International demand for North American oil and natural gas is on the rise due to the war in Ukraine. Sanctions against Russia are forcing Europe and buyers in Asia to seek out reliable long-term supplies from Canada and the United States. This trend bodes well for Enbridge in the coming years.
The stock provides a 6.4% dividend yield at the time of writing. Investors should see dividends grow by 3-5% annually over the medium term, supported by the $17 billion capital program and any additional acquisitions.
Suncor (TSX:SU) used to be the darling of the Canadian energy patch due to its integrated business structure that includes oil production, refining, and retail operations. Unfortunately, the plunge in fuel demand in the early months of the pandemic hit all three divisions and Suncor cut its dividend by 55%. This upset investors who had relied on the stability of the payout for years, and the market still isn’t giving Suncor stock much love, even after a series of dividend increase over the past year that have the payout now at a new historical high.
Suncor’s current quarterly dividend of $0.52 per share provides an annualized yield of 4.4% at the time of writing. West Texas Intermediate oil is now below US$80 per barrel compared to US$120 earlier this year. Additional volatility should be expected in the coming months, but analysts and industry executives say there is limited scope for meaningful output increases due to a lack of investment over the past two years. As demand continues to recover, many pundits say prices could move back above US$100 per barrel.
Is one a better buy today?
Enbridge is likely the safer bet due to the nature of its revenue stream.

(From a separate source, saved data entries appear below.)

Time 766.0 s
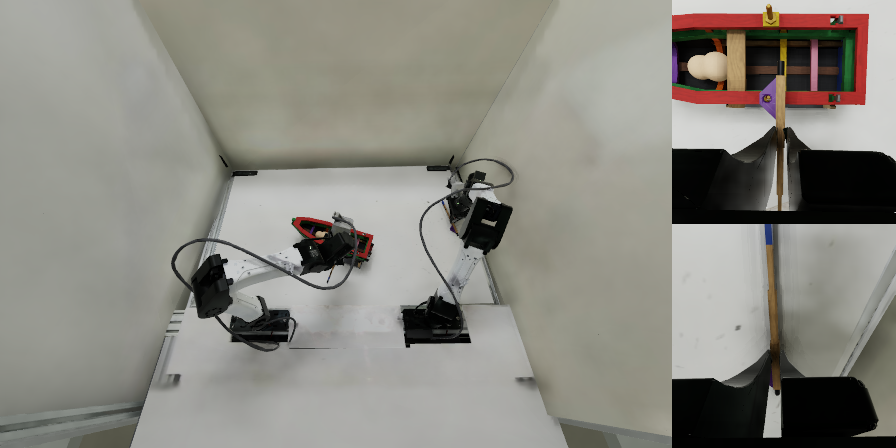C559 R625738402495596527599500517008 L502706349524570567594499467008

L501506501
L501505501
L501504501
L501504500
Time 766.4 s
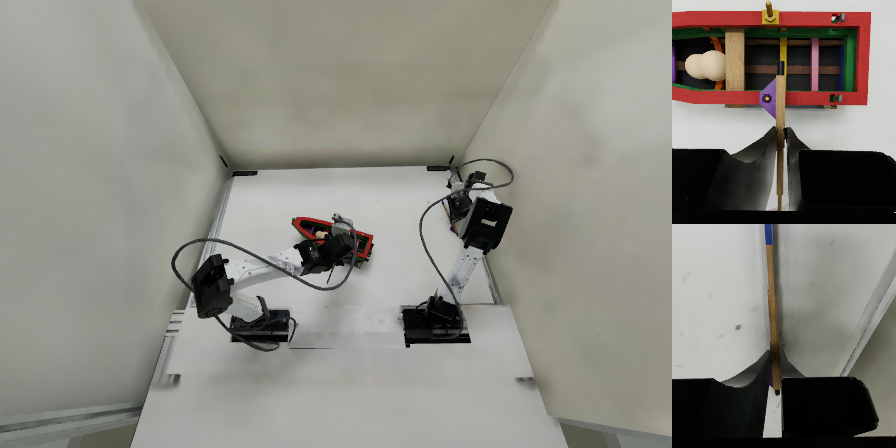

Movements in oil and natural gas prices have limited direct impact on revenue. The volumes of the commodities moved across the pipeline networks determine cash flow. Suncor, however, probably offers better upside potential in the event oil prices are destined to remain high for several years.
Investors seeking passive income should probably consider Enbridge for the first choice. Oil bulls who can handle more volatility and are seeking total returns might want to buy Suncor while it still remains out of favour.